Misha Basics (Short Guide)

This page gives a compact mental model for misha. Use it as the first quick read before the full Manual vignette.

The Core Idea

Most analyses follow the same pattern:

  1. Choose where to look (intervals / scope).
  2. Choose how to walk through it (iterator).
  3. Evaluate a track expression over those iterator intervals.

In misha this is usually one call to gextract, gscreen, or gsummary.

You are not limited to raw track names.

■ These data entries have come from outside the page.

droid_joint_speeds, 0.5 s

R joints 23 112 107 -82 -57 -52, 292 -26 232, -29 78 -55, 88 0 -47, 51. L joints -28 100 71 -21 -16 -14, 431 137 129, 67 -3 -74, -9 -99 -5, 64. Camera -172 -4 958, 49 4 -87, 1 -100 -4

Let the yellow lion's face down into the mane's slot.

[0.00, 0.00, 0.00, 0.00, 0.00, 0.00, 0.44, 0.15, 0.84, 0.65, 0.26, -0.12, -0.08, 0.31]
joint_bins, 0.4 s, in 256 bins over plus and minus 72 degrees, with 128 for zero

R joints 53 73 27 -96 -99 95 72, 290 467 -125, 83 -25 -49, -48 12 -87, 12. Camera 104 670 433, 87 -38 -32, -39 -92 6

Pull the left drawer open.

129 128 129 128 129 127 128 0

You can pass full expressions, for example log(dense_track + 1), dense_track / (chip.sum + 1e-6), or pmin(dense_track, 2).

All examples below assume the bundled examples database:

library(misha)
gdb.init_examples()

Four Concepts You Need First

1) Track

A track is genomic signal organized over coordinates.

Useful starter commands:

gtrack.ls() # list tracks in the examples DB
gtrack.info("dense_track") # inspect type/metadata
gtrack.info("sparse_track")

For intuition, you can think of dense_track as a ChIP-seq-like coverage signal.

2) Intervals

An interval set defines genomic regions (chrom, start, end) where you want to work.

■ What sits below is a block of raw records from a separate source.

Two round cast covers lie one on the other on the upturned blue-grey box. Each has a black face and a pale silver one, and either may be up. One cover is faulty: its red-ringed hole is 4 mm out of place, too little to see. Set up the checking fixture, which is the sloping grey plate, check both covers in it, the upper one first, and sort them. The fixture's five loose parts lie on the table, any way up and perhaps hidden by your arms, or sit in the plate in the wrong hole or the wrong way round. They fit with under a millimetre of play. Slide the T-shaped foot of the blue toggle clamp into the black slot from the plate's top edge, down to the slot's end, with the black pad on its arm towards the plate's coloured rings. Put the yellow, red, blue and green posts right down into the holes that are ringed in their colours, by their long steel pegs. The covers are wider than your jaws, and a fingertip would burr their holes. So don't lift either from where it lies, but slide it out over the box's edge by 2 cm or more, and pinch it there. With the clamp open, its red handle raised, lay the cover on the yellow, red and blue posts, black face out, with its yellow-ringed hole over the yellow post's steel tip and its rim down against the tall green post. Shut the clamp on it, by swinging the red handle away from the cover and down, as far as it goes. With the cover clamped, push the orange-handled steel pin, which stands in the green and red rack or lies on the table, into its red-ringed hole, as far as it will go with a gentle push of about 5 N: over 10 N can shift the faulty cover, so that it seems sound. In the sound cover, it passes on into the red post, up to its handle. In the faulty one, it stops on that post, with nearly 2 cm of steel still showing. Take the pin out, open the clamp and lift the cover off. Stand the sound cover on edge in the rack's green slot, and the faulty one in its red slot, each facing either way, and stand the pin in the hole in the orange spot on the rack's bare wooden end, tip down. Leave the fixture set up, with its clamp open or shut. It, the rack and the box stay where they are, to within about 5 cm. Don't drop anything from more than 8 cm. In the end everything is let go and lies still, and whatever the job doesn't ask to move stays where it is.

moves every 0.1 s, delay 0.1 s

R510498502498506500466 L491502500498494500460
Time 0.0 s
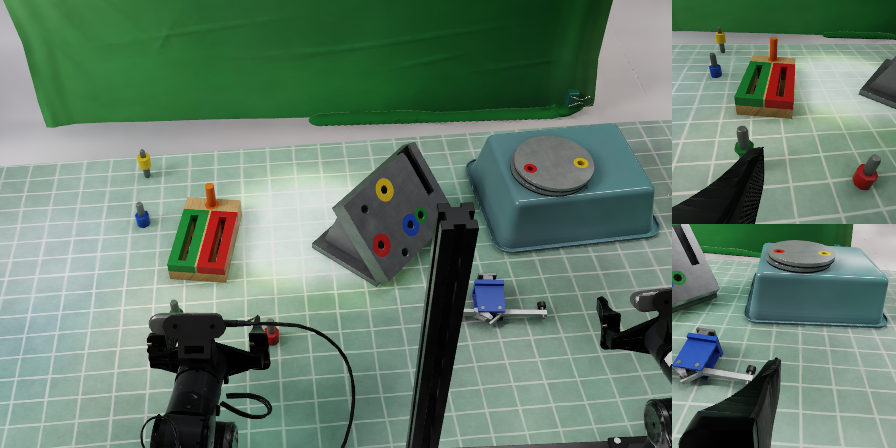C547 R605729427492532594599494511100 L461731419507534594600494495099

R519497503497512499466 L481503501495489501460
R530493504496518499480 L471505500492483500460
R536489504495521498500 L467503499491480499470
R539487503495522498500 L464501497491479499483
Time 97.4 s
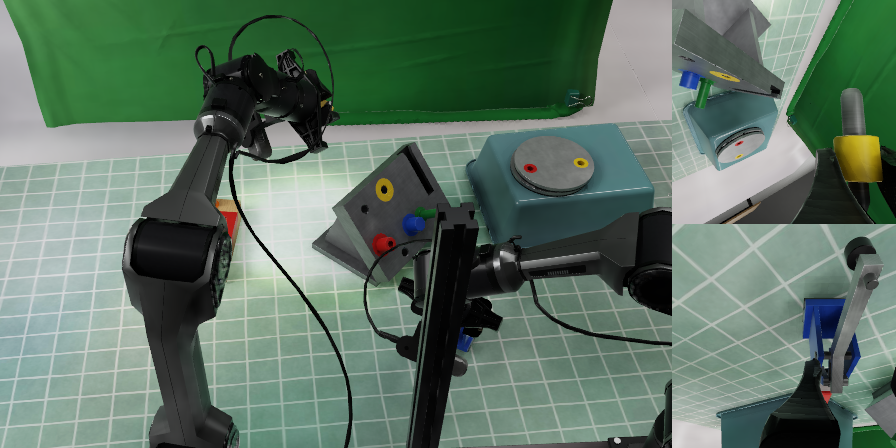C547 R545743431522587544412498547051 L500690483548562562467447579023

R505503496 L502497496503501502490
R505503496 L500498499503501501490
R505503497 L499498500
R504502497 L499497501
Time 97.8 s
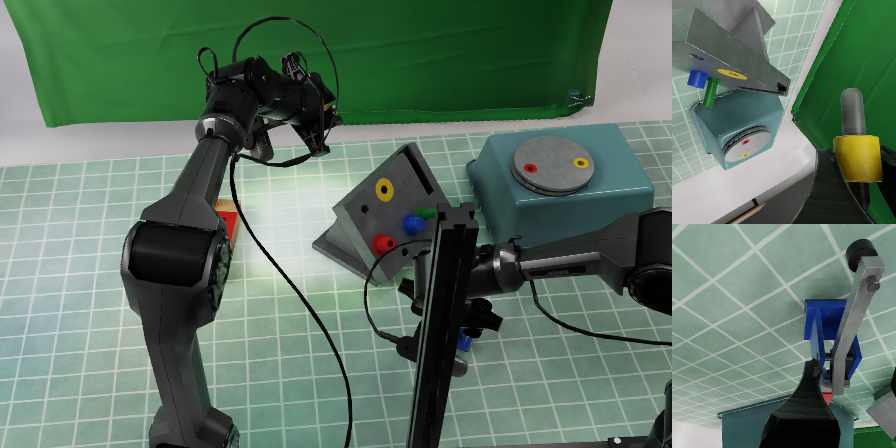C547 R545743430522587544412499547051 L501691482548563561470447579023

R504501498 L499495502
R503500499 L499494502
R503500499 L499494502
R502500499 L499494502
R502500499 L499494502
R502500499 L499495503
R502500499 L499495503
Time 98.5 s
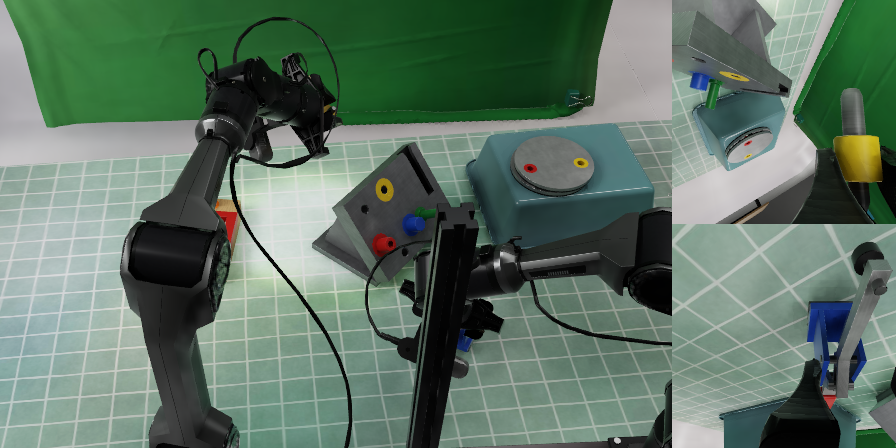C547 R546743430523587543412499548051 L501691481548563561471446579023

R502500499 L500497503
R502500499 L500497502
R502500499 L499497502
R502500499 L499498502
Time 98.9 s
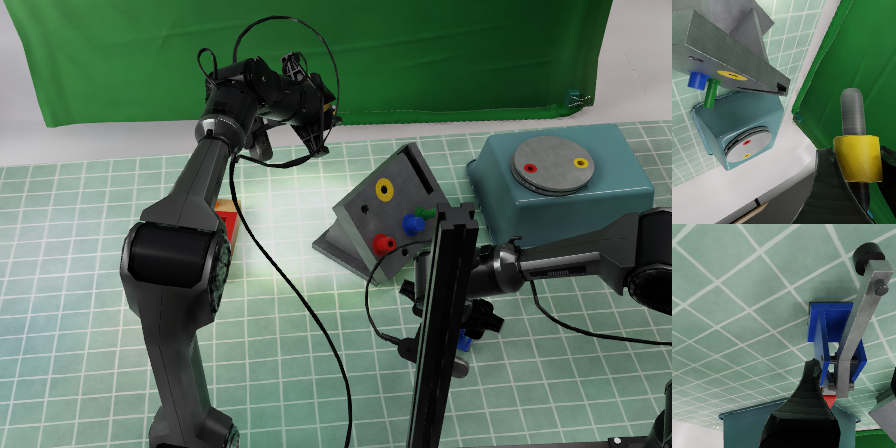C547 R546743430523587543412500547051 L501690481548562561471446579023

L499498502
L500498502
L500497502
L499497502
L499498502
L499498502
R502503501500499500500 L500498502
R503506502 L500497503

regions <- gintervals(1, c(0, 250000), c(100000, 260000))

3) Iterator

The iterator is the stepping policy inside the scope.

Think of it as: scope says where, iterator says in what chunks.

out <- gextract("dense_track", regions, iterator = 100)
log_out <- gextract("log(dense_track + 1)", regions, iterator = 100)

Create and use an intervals set as an iterator:

gintervals.save(regions, "my_intervals_set")
out2 <- gextract("dense_track", gintervals.all(), iterator = "my_intervals_set")

4) Virtual Track

A virtual track is a named on-the-fly transformation, not stored as a physical track file.

Examples:

gvtrack.create("chip.sum", "dense_track", "sum")
out <- gextract("chip.sum", regions, iterator = 200)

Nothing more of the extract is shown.